The most visible example in Africa at present is Nairobi-based Apollo Agriculture. The firm builds credit profiles for its small-scale farmers using machine learning models. Apollo also leverages high engagement from farmers to cross sell products and offer advisory services to farmers such as soil testing, mechanized land preparation and insurance.

The third component of embedded finance is the new breed of API-based infrastructure. This ‘plumbing’ is required to connect the new generation of customer interfaces and product providers with the regulated balance sheets or capital markets that finance, aggregate and manage risks at the back end.

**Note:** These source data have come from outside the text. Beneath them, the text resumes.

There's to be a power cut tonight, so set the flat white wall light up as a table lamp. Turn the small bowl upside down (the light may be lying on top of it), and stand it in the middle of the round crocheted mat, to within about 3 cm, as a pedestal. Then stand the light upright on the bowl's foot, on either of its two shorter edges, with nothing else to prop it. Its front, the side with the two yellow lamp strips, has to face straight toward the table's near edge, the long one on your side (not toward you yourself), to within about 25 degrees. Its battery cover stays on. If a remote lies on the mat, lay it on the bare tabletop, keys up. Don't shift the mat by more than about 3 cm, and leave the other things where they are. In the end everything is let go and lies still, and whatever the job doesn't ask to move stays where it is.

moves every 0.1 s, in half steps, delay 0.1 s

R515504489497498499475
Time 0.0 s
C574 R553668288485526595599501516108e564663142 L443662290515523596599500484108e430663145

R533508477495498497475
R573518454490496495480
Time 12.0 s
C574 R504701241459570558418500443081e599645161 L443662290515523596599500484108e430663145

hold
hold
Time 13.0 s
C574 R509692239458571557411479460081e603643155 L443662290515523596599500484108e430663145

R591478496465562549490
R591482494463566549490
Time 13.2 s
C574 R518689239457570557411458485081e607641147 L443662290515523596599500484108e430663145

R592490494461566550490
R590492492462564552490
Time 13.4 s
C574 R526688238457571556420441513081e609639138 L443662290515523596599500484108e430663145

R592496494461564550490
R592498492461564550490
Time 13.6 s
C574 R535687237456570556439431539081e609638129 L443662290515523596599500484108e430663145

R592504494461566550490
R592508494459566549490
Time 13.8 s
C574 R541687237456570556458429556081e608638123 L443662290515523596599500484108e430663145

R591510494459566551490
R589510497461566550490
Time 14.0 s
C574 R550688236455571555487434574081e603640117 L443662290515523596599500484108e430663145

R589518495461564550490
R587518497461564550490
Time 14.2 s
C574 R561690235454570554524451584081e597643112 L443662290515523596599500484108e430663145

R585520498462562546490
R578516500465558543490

African startups such as Flutterwave initially focused on building payments infrastructure for merchants across East and West Africa. It is now being leveraged to further engage merchants with e-commerce. Flutterwave has also launched their ‘barter’ product to build out Business to consumer services.

Supercharged by the pandemic and lockdowns, embedded finance is changing the structure of traditional retail finance. Because of their large user bases, strong customer engagement and new data sources, platforms, product plug-ins and new plumbing together have the potential to bring financial services to far more customers, offering better services at lower costs than the traditional bricks-and-mortar banking system.

By leveraging these three elements of embedded finance, entrepreneurs, investors, incumbent banking partners and regulators in Africa have the opportunity to create a fairer and more inclusive financial system as the region begins to recover from the pandemic.

Tilman Ehrbeck is managing partner at Flourish, a global venture investment firm. He is based in Washington, D.C. Flourish has a focus on Africa and has a portfolio of nearly ten African Fintech Startups that they partner with.